The ex-official added that how the Government decided to deal with the issue had implications for Reeves’ broader fiscal strategy. They said: “Is Reeves’ strategy of lots of little tax rises – including freezing the threshold – rather than increasing income tax, going to fail, as she comes under pressure to reverse each one?”

Student loans system ‘broken’

Among university leaders, there are growing concerns that the entire higher education funding system is no longer fit for purpose.

The head of a Russell Group university told The i Paper: “There is a gathering head of steam about how the whole student loan system is broken and needs fixing.

“[The Government] haven’t – yet – shown any sign of recognising there’s a problem. There very much is.”

Nick Hillman, the director of the Higher Education Policy Institute thinktank, said that he expected a change of policy.

“[Ministers] either need to come out and defend the system and explain why it’s fair, if that’s what they think, or they need to change it,” he said. “At the moment, they’re not doing either.” He warned that if there was a change, “it’s going to look like another U-turn”.

Hillman said that one of the Government’s challenges was that “the campaigners are attacking the student loan system from every direction”. “Some of them are attacking the interest, some of them are attacking the 9 per cent repayment rate, and some of them are attacking the repayment thresholds,” he said.

The problem, he said, is that it would be “unbelievably expensive” to address all three, and tinkering with one part of the system would make other aspects worse.
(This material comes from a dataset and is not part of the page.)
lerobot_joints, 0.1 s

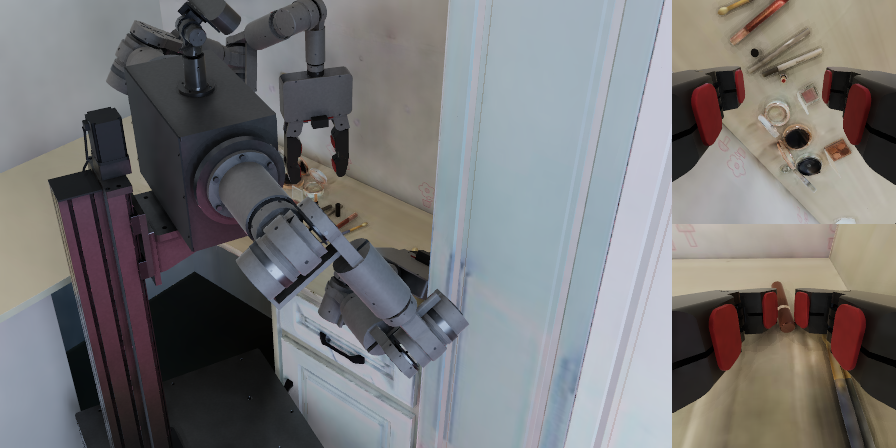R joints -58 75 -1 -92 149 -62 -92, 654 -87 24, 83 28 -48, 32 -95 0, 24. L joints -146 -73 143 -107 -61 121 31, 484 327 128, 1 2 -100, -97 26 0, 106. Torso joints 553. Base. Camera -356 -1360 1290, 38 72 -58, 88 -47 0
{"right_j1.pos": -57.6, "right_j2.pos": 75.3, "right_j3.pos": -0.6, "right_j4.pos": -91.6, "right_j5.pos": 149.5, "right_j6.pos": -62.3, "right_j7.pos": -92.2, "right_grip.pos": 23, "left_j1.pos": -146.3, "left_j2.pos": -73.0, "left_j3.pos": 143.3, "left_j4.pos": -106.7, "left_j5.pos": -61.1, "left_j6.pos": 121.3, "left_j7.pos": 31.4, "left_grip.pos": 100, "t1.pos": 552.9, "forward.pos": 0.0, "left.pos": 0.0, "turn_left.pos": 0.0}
“If you raise the threshold, it helps people in their pockets now, but their debt will grow faster because they will be paying it down more slowly. And some people are most worried about the debt,” Hillman said.

“One way to stop people’s debts growing faster than their repayments is to make them pay back more.

“In the end, I think they’ll probably have to move on the interest, because the interest is probably the most toxic bit of the system.”

‘Intergenerational unfairness’

John Blake, who was until December the director of fair access and participation at the university regulator, the Office for Students, said there was an issue of “intergenerational unfairness” with loans.

“There are people educated a single year apart who have got vastly different debt levels,” he said.

Blake – who is now director of The Post-18 Project and a professor at the University of Salford – said that while something should be done to help Plan 2 graduates, the “underlying fragility of the higher education system” merited “a much wider look” at the system’s “purposes, shape, structure, size and funding”.

The Treasury was contacted for comment.